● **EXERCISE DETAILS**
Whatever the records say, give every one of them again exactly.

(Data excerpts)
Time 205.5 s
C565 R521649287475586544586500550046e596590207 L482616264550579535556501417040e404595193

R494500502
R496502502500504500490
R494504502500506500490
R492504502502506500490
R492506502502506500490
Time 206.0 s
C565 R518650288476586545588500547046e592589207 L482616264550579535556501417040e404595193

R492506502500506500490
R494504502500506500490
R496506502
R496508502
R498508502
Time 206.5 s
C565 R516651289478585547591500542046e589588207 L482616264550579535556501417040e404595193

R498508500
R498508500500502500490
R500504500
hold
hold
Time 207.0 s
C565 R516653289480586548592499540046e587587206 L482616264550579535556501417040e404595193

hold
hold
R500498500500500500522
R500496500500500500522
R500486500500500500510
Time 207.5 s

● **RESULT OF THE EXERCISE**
Time 205.5 s
C565 R521649287475586544586500550046e596590207 L482616264550579535556501417040e404595193

R494500502
R496502502500504500490
R494504502500506500490
R492504502502506500490
R492506502502506500490
Time 206.0 s
C565 R518650288476586545588500547046e592589207 L482616264550579535556501417040e404595193

R492506502500506500490
R494504502500506500490
R496506502
R496508502
R498508502
Time 206.5 s
C565 R516651289478585547591500542046e589588207 L482616264550579535556501417040e404595193

R498508500
R498508500500502500490
R500504500
hold
hold
Time 207.0 s
C565 R516653289480586548592499540046e587587206 L482616264550579535556501417040e404595193

hold
hold
R500498500500500500522
R500496500500500500522
R500486500500500500510
Time 207.5 s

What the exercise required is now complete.